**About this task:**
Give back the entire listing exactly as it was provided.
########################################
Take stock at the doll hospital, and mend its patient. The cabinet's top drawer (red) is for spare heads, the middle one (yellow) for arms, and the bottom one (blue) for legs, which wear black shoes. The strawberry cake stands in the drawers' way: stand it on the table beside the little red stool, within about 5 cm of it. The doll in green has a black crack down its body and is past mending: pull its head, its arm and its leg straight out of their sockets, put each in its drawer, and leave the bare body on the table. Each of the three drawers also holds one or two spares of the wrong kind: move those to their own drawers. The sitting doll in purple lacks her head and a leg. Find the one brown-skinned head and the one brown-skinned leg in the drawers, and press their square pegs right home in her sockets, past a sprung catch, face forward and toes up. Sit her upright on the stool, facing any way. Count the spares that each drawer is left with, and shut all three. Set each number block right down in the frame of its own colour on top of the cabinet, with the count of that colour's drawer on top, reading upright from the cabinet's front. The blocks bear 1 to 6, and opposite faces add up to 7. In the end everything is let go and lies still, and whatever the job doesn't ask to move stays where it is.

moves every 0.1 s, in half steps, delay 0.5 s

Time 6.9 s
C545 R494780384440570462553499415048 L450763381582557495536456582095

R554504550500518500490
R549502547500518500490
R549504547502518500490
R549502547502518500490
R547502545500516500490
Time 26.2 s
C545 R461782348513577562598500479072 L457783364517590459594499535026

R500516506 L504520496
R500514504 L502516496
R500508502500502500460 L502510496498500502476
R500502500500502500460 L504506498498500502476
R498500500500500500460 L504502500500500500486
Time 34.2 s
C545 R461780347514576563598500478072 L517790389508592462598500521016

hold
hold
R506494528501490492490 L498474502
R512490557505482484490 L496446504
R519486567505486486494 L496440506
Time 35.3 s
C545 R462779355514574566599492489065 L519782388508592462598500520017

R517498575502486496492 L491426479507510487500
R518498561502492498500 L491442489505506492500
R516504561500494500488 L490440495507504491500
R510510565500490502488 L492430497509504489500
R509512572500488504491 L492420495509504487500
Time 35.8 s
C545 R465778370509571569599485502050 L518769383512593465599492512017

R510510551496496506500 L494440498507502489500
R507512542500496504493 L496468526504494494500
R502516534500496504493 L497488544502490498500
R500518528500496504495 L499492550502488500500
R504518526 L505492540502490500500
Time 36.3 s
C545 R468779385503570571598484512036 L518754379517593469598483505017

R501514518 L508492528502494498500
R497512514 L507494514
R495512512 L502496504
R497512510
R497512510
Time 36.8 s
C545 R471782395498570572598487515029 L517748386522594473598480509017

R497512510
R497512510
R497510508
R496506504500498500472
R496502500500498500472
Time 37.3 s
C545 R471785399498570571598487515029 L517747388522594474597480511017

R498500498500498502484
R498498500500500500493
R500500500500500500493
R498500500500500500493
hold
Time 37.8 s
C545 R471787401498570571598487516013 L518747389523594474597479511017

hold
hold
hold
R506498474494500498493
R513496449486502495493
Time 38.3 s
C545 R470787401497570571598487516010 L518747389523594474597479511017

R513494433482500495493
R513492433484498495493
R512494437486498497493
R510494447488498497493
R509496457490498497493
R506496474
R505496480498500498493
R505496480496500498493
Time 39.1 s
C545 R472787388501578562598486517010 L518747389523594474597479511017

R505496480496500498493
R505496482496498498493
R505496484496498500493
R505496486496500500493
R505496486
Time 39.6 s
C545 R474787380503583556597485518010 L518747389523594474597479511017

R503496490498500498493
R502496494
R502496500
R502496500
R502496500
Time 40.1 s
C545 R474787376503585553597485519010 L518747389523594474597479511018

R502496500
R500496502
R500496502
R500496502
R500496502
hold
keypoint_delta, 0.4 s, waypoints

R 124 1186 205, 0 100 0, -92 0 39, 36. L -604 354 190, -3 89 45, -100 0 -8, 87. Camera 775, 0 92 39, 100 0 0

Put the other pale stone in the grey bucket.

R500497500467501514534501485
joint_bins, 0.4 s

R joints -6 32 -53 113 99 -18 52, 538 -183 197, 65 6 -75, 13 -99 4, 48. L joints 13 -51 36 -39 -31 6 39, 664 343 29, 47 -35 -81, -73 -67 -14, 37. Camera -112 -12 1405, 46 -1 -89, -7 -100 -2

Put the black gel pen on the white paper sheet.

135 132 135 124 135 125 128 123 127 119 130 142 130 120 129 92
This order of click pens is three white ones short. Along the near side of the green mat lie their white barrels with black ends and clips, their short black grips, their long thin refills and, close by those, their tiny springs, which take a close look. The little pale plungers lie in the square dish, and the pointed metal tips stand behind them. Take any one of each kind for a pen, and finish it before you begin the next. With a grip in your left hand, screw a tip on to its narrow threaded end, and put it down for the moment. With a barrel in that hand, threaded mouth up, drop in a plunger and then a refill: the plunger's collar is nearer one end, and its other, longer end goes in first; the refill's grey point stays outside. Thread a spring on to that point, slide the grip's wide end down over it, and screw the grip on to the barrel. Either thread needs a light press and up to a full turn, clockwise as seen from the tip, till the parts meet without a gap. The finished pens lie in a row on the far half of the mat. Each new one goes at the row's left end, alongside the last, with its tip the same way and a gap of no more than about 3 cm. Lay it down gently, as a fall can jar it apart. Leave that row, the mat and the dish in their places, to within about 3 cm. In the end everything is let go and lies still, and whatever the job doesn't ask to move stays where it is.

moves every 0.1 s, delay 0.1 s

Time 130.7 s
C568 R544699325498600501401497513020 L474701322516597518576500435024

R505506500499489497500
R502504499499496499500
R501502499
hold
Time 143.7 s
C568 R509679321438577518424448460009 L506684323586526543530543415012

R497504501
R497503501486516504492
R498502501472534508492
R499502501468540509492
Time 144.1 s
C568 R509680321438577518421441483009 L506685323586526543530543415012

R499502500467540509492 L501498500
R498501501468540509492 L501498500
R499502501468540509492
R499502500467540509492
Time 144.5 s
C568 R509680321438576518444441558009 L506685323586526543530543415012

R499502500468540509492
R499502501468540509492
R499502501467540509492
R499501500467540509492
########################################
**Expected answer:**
Take stock at the doll hospital, and mend its patient. The cabinet's top drawer (red) is for spare heads, the middle one (yellow) for arms, and the bottom one (blue) for legs, which wear black shoes. The strawberry cake stands in the drawers' way: stand it on the table beside the little red stool, within about 5 cm of it. The doll in green has a black crack down its body and is past mending: pull its head, its arm and its leg straight out of their sockets, put each in its drawer, and leave the bare body on the table. Each of the three drawers also holds one or two spares of the wrong kind: move those to their own drawers. The sitting doll in purple lacks her head and a leg. Find the one brown-skinned head and the one brown-skinned leg in the drawers, and press their square pegs right home in her sockets, past a sprung catch, face forward and toes up. Sit her upright on the stool, facing any way. Count the spares that each drawer is left with, and shut all three. Set each number block right down in the frame of its own colour on top of the cabinet, with the count of that colour's drawer on top, reading upright from the cabinet's front. The blocks bear 1 to 6, and opposite faces add up to 7. In the end everything is let go and lies still, and whatever the job doesn't ask to move stays where it is.

moves every 0.1 s, in half steps, delay 0.5 s

Time 6.9 s
C545 R494780384440570462553499415048 L450763381582557495536456582095

R554504550500518500490
R549502547500518500490
R549504547502518500490
R549502547502518500490
R547502545500516500490
Time 26.2 s
C545 R461782348513577562598500479072 L457783364517590459594499535026

R500516506 L504520496
R500514504 L502516496
R500508502500502500460 L502510496498500502476
R500502500500502500460 L504506498498500502476
R498500500500500500460 L504502500500500500486
Time 34.2 s
C545 R461780347514576563598500478072 L517790389508592462598500521016

hold
hold
R506494528501490492490 L498474502
R512490557505482484490 L496446504
R519486567505486486494 L496440506
Time 35.3 s
C545 R462779355514574566599492489065 L519782388508592462598500520017

R517498575502486496492 L491426479507510487500
R518498561502492498500 L491442489505506492500
R516504561500494500488 L490440495507504491500
R510510565500490502488 L492430497509504489500
R509512572500488504491 L492420495509504487500
Time 35.8 s
C545 R465778370509571569599485502050 L518769383512593465599492512017

R510510551496496506500 L494440498507502489500
R507512542500496504493 L496468526504494494500
R502516534500496504493 L497488544502490498500
R500518528500496504495 L499492550502488500500
R504518526 L505492540502490500500
Time 36.3 s
C545 R468779385503570571598484512036 L518754379517593469598483505017

R501514518 L508492528502494498500
R497512514 L507494514
R495512512 L502496504
R497512510
R497512510
Time 36.8 s
C545 R471782395498570572598487515029 L517748386522594473598480509017

R497512510
R497512510
R497510508
R496506504500498500472
R496502500500498500472
Time 37.3 s
C545 R471785399498570571598487515029 L517747388522594474597480511017

R498500498500498502484
R498498500500500500493
R500500500500500500493
R498500500500500500493
hold
Time 37.8 s
C545 R471787401498570571598487516013 L518747389523594474597479511017

hold
hold
hold
R506498474494500498493
R513496449486502495493
Time 38.3 s
C545 R470787401497570571598487516010 L518747389523594474597479511017

R513494433482500495493
R513492433484498495493
R512494437486498497493
R510494447488498497493
R509496457490498497493
R506496474
R505496480498500498493
R505496480496500498493
Time 39.1 s
C545 R472787388501578562598486517010 L518747389523594474597479511017

R505496480496500498493
R505496482496498498493
R505496484496498500493
R505496486496500500493
R505496486
Time 39.6 s
C545 R474787380503583556597485518010 L518747389523594474597479511017

R503496490498500498493
R502496494
R502496500
R502496500
R502496500
Time 40.1 s
C545 R474787376503585553597485519010 L518747389523594474597479511018

R502496500
R500496502
R500496502
R500496502
R500496502
hold
keypoint_delta, 0.4 s, waypoints

R 124 1186 205, 0 100 0, -92 0 39, 36. L -604 354 190, -3 89 45, -100 0 -8, 87. Camera 775, 0 92 39, 100 0 0

Put the other pale stone in the grey bucket.

R500497500467501514534501485
joint_bins, 0.4 s

R joints -6 32 -53 113 99 -18 52, 538 -183 197, 65 6 -75, 13 -99 4, 48. L joints 13 -51 36 -39 -31 6 39, 664 343 29, 47 -35 -81, -73 -67 -14, 37. Camera -112 -12 1405, 46 -1 -89, -7 -100 -2

Put the black gel pen on the white paper sheet.

135 132 135 124 135 125 128 123 127 119 130 142 130 120 129 92
This order of click pens is three white ones short. Along the near side of the green mat lie their white barrels with black ends and clips, their short black grips, their long thin refills and, close by those, their tiny springs, which take a close look. The little pale plungers lie in the square dish, and the pointed metal tips stand behind them. Take any one of each kind for a pen, and finish it before you begin the next. With a grip in your left hand, screw a tip on to its narrow threaded end, and put it down for the moment. With a barrel in that hand, threaded mouth up, drop in a plunger and then a refill: the plunger's collar is nearer one end, and its other, longer end goes in first; the refill's grey point stays outside. Thread a spring on to that point, slide the grip's wide end down over it, and screw the grip on to the barrel. Either thread needs a light press and up to a full turn, clockwise as seen from the tip, till the parts meet without a gap. The finished pens lie in a row on the far half of the mat. Each new one goes at the row's left end, alongside the last, with its tip the same way and a gap of no more than about 3 cm. Lay it down gently, as a fall can jar it apart. Leave that row, the mat and the dish in their places, to within about 3 cm. In the end everything is let go and lies still, and whatever the job doesn't ask to move stays where it is.

moves every 0.1 s, delay 0.1 s

Time 130.7 s
C568 R544699325498600501401497513020 L474701322516597518576500435024

R505506500499489497500
R502504499499496499500
R501502499
hold
Time 143.7 s
C568 R509679321438577518424448460009 L506684323586526543530543415012

R497504501
R497503501486516504492
R498502501472534508492
R499502501468540509492
Time 144.1 s
C568 R509680321438577518421441483009 L506685323586526543530543415012

R499502500467540509492 L501498500
R498501501468540509492 L501498500
R499502501468540509492
R499502500467540509492
Time 144.5 s
C568 R509680321438576518444441558009 L506685323586526543530543415012

R499502500468540509492
R499502501468540509492
R499502501467540509492
R499501500467540509492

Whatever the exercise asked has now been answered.